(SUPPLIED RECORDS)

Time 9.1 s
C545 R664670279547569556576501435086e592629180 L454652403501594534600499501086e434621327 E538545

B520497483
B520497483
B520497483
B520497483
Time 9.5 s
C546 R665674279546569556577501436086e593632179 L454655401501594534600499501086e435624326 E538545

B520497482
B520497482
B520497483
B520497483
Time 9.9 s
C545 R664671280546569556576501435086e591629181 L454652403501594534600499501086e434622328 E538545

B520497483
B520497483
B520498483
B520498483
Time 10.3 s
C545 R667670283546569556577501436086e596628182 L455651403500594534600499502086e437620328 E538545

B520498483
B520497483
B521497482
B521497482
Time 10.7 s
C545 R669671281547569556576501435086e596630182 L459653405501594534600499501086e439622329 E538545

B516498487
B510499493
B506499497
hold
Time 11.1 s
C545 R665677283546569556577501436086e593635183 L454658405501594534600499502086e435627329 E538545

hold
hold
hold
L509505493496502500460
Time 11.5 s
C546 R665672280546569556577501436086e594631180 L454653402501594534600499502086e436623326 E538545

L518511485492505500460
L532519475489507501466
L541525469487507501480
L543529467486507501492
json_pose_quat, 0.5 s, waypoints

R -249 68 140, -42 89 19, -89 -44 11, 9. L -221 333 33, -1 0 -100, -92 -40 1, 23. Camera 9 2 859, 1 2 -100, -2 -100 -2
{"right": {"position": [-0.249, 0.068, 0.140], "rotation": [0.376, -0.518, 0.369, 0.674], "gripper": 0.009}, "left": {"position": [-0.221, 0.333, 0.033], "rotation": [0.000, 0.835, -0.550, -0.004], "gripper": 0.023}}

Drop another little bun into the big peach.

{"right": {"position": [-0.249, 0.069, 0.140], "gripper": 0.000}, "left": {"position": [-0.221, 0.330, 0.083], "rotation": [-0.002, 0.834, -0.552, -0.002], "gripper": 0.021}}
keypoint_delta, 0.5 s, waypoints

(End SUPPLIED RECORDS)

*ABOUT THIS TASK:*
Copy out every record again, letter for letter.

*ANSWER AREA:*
Time 9.1 s
C545 R664670279547569556576501435086e592629180 L454652403501594534600499501086e434621327 E538545

B520497483
B520497483
B520497483
B520497483
Time 9.5 s
C546 R665674279546569556577501436086e593632179 L454655401501594534600499501086e435624326 E538545

B520497482
B520497482
B520497483
B520497483
Time 9.9 s
C545 R664671280546569556576501435086e591629181 L454652403501594534600499501086e434622328 E538545

B520497483
B520497483
B520498483
B520498483
Time 10.3 s
C545 R667670283546569556577501436086e596628182 L455651403500594534600499502086e437620328 E538545

B520498483
B520497483
B521497482
B521497482
Time 10.7 s
C545 R669671281547569556576501435086e596630182 L459653405501594534600499501086e439622329 E538545

B516498487
B510499493
B506499497
hold
Time 11.1 s
C545 R665677283546569556577501436086e593635183 L454658405501594534600499502086e435627329 E538545

hold
hold
hold
L509505493496502500460
Time 11.5 s
C546 R665672280546569556577501436086e594631180 L454653402501594534600499502086e436623326 E538545

L518511485492505500460
L532519475489507501466
L541525469487507501480
L543529467486507501492
json_pose_quat, 0.5 s, waypoints

R -249 68 140, -42 89 19, -89 -44 11, 9. L -221 333 33, -1 0 -100, -92 -40 1, 23. Camera 9 2 859, 1 2 -100, -2 -100 -2
{"right": {"position": [-0.249, 0.068, 0.140], "rotation": [0.376, -0.518, 0.369, 0.674], "gripper": 0.009}, "left": {"position": [-0.221, 0.333, 0.033], "rotation": [0.000, 0.835, -0.550, -0.004], "gripper": 0.023}}

Drop another little bun into the big peach.

{"right": {"position": [-0.249, 0.069, 0.140], "gripper": 0.000}, "left": {"position": [-0.221, 0.330, 0.083], "rotation": [-0.002, 0.834, -0.552, -0.002], "gripper": 0.021}}
keypoint_delta, 0.5 s, waypoints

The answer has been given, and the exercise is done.